Aber von vorne. Die Welt, das sind wir, wir alle zusammen, alles, was über Bewusstsein verfügt. Also nicht nur wir Menschen, aber vor allem wir Menschen. Nicht umsonst haben wir das komplexeste Gehirn unter den Lebewesen der Welt. Doch das bedeutet nicht, dass sich dessen jeder Mensch bewusst wäre.

Auch eine Fliege, Stechmücke oder Motte trifft Entscheidungen. Das merkt man sehr schnell, wenn man sie erschlagen möchte. Und schon sind sie weg. Was ich natürlich bei Fliegen nicht tue, den die schaden mir nicht. Und selbst ein Einzeller wie der Blob gestaltet die Welt. Er stellt so ziemlich alles in Frage, was der Mensch über intelligentes Leben zu wissen glaubt. Was den Menschen so richtig von seinem Intelligenzthron herunterholt.

Durch den Blob habe ich endlich gelernt oder begriffen, dass Intelligenz nichts mit Gehirnen zu tun hat. Er kann komplexe Probleme lösen und zeigt erstaunliche Lern- und Kommunikationsfähigkeiten. Das Gehirn ist eher so etwas wie der Datenspeicher und der Rechenchip an meinem Computer. Nur dass ihn das nicht „intelligent“ macht, nur funktionsfähig. Seine „Intelligenz“ bekommt er durch die Programme.

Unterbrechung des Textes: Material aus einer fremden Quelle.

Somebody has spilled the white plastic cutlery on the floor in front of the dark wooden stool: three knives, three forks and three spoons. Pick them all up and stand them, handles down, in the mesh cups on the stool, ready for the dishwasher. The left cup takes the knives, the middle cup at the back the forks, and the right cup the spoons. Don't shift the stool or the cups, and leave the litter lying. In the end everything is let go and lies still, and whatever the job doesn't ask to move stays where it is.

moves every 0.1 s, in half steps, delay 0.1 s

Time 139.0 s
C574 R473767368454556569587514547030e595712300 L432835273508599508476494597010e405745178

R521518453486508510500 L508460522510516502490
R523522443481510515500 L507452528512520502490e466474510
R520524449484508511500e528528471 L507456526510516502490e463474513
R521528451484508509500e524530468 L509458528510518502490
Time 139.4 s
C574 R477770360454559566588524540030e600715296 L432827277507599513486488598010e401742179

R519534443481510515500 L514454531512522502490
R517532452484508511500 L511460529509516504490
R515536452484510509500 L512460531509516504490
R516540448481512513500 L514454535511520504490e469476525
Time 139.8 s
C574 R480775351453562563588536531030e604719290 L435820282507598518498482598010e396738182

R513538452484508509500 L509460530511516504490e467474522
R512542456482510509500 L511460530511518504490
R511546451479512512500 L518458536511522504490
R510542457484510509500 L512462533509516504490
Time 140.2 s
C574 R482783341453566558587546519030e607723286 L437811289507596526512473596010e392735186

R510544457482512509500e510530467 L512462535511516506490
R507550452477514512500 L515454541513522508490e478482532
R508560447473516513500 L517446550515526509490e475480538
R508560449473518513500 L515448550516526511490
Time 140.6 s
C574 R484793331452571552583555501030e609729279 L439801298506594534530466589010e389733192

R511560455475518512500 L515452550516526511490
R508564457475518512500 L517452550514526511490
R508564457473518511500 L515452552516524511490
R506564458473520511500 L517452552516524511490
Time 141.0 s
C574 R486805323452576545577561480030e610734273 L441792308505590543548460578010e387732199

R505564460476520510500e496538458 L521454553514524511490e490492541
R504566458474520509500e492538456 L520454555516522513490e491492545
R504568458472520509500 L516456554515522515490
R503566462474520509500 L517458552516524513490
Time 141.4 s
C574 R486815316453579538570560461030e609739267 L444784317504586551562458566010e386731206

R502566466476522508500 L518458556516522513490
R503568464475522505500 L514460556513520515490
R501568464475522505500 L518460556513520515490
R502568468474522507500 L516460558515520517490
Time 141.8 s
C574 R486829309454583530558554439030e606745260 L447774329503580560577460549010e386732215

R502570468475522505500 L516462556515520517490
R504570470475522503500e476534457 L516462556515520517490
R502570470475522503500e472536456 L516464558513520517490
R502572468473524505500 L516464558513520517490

Dass das mich und uns alle von dem Sockel herunter holt, auf den wir uns so gerne stellen, tut erst einmal weh, aber es ist ziemlich heilsam. Und je mehr ich darüber nachdenke, desto interessanter ist es. Denn das bedeutet für mich letztlich, dass ich über viel mehr Möglichkeiten verfüge, als ich bisher gedacht habe. 

Wenn ich sehe, was ein Einzeller kann, was kann dann erst ich? Faszinierend. Doch das setzt voraus, dass ich mich davon löse mich zu fragen, wer ich bin, denn das verhindert darüber nachzudenken, was ich bin. Das aber ist die entscheidende Frage, denn meine wahre Natur liegt im „was“, nicht im „wer“.